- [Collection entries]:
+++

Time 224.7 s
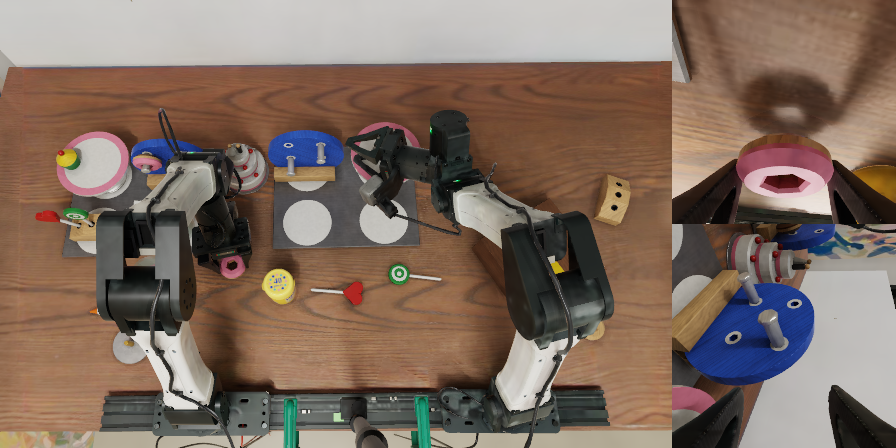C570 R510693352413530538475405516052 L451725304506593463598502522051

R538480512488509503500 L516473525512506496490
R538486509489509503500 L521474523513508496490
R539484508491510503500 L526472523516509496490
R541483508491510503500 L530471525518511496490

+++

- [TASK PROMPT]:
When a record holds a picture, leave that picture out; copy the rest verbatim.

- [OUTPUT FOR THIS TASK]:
Time 224.7 s
C570 R510693352413530538475405516052 L451725304506593463598502522051

R538480512488509503500 L516473525512506496490
R538486509489509503500 L521474523513508496490
R539484508491510503500 L526472523516509496490
R541483508491510503500 L530471525518511496490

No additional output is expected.